Supervised

Supervised learning scheme to learn data, i.e. the given state, by stochastic gradient descent with log overlap loss or MSE loss.

Class Constructor

Construct a Supervised object given a machine, an optimizer, batch size and data, including samples and targets.

Argument Type Description
machine netket.machine.Machine The machine representing the wave function.
optimizer netket.optimizer.Optimizer The optimizer object that determines how the SGD optimization.
batch_size int The batch size used in SGD.
samples List[numpy.ndarray[float64[m, 1]]] The input data, i.e. many-body basis.
targets List[numpy.ndarray[complex128[m, 1]]] The output label, i.e. amplitude of the corresponding basis.
method str=’Gd’ The chosen method to learn the parameters of the wave-function. Possible choices are Gd (Regular Gradient descent), and Sr (Stochastic reconfiguration a.k.a. natural gradient).
diag_shift float=0.01 The regularization parameter in stochastic reconfiguration. The default is 0.01.
use_iterative bool=False Whether to use the iterative solver in the Sr method (this is extremely useful when the number of parameters to optimize is very large). The default is false.
use_cholesky bool=True Whether to use cholesky decomposition. The default is true.

Class Methods

advance

Run one iteration of supervised learning.

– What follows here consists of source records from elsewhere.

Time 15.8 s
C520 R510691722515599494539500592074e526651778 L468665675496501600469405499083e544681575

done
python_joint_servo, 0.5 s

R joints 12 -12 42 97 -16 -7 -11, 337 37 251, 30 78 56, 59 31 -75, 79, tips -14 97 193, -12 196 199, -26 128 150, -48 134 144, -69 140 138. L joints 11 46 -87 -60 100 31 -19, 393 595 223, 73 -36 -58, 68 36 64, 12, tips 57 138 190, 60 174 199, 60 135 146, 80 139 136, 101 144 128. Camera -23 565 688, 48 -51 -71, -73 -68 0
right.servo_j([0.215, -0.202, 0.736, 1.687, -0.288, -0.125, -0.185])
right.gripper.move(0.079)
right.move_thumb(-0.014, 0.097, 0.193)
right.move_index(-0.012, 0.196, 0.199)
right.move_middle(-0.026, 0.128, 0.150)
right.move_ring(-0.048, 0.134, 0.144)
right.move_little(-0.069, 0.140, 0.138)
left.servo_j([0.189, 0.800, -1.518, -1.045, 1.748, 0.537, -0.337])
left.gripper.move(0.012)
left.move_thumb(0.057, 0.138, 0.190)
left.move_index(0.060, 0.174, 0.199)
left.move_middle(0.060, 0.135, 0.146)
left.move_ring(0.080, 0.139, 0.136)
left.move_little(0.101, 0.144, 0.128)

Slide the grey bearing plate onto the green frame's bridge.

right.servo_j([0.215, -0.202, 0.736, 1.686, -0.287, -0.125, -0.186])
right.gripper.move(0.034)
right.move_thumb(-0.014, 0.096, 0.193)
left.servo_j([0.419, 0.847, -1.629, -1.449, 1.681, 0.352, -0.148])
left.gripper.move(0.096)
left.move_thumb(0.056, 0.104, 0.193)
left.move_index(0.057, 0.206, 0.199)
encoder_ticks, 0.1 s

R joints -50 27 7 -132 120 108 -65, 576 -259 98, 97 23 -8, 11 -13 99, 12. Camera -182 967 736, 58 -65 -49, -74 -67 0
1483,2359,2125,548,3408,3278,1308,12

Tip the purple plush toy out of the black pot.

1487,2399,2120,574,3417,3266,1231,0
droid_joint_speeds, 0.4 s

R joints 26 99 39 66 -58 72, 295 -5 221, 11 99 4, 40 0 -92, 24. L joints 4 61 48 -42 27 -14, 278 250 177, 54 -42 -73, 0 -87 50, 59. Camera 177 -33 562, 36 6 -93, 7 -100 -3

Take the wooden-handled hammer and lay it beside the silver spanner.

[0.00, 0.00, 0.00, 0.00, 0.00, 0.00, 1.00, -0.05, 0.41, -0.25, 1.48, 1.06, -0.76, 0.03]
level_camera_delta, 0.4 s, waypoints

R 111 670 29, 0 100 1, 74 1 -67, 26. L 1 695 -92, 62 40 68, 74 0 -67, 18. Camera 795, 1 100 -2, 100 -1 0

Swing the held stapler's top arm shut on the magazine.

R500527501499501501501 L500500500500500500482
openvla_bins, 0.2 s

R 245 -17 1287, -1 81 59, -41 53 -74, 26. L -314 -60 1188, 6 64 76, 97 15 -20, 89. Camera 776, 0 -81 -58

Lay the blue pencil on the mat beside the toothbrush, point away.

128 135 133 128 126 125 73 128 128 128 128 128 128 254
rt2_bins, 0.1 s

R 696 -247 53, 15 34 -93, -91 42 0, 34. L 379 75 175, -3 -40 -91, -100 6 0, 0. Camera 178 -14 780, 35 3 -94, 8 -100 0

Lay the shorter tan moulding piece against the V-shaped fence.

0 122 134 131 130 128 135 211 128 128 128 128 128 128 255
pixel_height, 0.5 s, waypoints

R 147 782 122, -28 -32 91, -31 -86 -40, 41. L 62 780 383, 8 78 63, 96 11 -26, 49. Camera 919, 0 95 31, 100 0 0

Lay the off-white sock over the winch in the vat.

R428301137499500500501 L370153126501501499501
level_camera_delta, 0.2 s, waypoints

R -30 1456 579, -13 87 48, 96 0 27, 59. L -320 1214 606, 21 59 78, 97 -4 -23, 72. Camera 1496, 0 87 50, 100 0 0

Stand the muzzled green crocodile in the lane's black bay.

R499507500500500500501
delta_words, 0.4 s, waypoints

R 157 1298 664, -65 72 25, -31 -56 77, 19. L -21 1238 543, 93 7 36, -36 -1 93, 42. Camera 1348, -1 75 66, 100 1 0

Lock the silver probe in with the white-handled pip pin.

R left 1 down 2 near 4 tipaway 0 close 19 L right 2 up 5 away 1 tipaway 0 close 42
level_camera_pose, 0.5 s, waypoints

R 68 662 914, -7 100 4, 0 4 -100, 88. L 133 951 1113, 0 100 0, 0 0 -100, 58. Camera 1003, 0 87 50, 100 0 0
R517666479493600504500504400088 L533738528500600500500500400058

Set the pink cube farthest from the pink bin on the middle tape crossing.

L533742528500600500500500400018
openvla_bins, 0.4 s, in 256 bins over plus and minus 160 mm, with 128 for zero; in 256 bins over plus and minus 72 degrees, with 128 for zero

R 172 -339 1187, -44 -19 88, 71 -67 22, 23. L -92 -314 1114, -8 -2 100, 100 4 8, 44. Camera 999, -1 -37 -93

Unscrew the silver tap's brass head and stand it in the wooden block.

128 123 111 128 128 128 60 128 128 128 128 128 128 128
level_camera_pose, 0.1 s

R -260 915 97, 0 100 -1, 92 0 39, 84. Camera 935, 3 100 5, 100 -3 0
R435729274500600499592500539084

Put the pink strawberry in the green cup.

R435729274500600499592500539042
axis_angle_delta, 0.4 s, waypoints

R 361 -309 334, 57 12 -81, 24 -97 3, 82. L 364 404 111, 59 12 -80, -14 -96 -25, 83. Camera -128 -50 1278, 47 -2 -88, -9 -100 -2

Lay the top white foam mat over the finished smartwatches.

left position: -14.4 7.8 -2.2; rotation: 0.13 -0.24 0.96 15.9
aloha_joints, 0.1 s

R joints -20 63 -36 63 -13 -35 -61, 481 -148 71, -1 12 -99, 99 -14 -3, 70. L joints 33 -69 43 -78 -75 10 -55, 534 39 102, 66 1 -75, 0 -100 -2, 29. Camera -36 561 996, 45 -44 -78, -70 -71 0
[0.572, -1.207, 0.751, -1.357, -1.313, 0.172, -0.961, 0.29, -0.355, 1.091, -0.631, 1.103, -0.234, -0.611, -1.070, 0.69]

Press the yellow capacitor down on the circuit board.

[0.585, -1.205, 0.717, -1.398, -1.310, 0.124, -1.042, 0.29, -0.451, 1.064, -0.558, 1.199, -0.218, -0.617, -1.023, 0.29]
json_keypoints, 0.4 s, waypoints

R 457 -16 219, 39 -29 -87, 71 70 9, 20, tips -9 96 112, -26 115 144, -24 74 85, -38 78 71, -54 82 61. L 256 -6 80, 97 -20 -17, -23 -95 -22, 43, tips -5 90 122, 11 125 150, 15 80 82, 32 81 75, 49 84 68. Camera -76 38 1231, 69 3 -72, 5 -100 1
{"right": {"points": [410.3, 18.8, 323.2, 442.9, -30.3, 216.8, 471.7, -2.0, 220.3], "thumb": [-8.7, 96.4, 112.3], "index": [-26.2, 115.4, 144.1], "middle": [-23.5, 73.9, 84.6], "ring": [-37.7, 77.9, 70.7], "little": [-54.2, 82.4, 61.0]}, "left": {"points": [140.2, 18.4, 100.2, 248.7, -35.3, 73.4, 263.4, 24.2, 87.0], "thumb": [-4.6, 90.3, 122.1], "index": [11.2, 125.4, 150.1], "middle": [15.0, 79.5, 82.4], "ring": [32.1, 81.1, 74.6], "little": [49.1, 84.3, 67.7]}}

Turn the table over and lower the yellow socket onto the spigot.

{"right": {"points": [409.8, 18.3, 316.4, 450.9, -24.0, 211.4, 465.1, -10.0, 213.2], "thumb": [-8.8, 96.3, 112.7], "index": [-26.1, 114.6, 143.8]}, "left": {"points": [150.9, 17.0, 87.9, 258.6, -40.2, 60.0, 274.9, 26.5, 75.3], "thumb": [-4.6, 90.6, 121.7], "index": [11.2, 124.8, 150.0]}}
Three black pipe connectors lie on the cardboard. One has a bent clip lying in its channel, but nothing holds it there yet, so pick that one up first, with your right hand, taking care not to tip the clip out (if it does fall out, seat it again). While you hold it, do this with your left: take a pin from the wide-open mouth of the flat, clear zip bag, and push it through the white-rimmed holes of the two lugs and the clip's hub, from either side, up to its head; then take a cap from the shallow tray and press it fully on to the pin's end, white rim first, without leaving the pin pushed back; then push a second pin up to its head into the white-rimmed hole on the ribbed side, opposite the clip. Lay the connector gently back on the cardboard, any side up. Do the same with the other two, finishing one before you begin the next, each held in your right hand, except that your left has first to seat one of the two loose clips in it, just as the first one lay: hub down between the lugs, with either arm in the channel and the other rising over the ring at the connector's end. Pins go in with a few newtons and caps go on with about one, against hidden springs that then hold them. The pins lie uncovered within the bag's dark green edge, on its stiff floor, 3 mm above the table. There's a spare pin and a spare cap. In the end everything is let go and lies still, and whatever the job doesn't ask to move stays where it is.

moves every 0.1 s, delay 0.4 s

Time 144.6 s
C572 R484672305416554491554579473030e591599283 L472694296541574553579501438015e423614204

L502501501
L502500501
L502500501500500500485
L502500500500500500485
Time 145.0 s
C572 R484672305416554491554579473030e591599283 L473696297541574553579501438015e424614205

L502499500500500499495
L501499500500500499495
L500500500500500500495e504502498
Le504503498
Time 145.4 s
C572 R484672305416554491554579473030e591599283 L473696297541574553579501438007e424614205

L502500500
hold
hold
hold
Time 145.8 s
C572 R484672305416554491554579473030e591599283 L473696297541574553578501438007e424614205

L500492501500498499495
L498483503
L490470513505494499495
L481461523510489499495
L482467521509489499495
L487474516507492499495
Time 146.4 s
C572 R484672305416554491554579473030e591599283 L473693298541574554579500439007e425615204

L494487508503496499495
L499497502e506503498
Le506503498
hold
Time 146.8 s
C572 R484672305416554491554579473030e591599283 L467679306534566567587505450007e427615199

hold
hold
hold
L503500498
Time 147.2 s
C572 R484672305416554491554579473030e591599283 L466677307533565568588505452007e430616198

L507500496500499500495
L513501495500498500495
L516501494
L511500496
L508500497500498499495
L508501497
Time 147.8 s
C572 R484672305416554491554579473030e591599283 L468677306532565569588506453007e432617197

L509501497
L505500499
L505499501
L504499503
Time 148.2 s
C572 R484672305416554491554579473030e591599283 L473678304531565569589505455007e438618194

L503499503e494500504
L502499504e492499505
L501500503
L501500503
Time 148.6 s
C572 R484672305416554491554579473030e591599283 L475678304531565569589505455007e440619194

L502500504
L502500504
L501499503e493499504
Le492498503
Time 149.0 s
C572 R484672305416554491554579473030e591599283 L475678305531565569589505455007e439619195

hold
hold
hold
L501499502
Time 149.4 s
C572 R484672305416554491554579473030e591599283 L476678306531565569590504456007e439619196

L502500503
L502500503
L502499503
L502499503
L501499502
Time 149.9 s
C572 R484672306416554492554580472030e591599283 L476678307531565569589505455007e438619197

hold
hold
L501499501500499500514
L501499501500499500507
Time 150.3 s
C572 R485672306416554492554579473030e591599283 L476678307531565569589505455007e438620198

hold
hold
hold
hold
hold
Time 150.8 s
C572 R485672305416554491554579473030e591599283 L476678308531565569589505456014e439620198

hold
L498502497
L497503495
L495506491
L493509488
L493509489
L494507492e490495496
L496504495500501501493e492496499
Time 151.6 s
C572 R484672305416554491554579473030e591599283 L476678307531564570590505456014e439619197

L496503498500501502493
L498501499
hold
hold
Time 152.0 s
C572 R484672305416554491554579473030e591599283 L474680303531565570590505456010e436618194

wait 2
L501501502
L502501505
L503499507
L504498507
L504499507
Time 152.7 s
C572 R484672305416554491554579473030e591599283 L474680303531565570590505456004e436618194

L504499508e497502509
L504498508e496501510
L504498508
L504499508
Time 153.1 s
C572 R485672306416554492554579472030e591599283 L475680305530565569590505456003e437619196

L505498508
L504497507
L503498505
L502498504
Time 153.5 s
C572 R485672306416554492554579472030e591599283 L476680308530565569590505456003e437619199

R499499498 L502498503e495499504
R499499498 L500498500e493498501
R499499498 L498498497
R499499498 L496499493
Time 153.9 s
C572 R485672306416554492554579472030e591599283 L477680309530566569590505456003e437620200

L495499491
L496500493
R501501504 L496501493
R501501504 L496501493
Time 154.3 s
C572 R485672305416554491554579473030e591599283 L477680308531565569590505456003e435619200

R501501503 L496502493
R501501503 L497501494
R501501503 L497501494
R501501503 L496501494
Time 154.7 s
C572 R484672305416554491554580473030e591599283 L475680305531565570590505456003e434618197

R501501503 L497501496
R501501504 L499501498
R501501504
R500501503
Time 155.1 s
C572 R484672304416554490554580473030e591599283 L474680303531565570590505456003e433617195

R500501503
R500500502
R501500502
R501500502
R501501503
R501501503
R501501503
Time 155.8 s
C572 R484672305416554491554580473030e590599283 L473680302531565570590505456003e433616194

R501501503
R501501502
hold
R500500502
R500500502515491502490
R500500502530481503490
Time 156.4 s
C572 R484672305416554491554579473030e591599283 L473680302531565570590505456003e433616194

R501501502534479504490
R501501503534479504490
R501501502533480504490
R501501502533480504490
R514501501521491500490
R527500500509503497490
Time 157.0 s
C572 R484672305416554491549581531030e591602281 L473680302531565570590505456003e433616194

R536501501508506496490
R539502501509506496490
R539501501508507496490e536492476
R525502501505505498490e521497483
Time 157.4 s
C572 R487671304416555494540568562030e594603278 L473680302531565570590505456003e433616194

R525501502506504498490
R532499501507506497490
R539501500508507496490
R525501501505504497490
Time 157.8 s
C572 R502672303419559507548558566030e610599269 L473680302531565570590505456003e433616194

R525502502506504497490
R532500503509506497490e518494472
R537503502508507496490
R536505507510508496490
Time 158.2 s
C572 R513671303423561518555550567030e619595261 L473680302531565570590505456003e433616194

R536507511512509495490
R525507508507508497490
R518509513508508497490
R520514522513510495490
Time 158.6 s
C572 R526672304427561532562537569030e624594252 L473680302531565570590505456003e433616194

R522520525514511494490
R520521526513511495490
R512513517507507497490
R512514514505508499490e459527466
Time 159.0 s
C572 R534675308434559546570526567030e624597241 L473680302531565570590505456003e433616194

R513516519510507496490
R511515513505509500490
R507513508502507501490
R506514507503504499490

This should be helpful for testing and having self-defined control sequence in python.

Argument Type Description
loss_function str=’Overlap_phi’ The loss function choosing for learning, Default: Overlap_phi

run

Run supervised learning.

Argument Type Description
n_iter int The number of iterations for running.
loss_function str=’Overlap_phi’ The loss function choosing for learning, Default: Overlap_phi
output_prefix str=’output’ The output file name, without extension.
save_params_every int=50 Frequency to dump wavefunction parameters. The default is 50.

Properties

Property Type Description
loss_log_overlap double The current negative log fidelity.
loss_mse double The mean square error of amplitudes.
loss_mse_log double The mean square error of the log of amplitudes.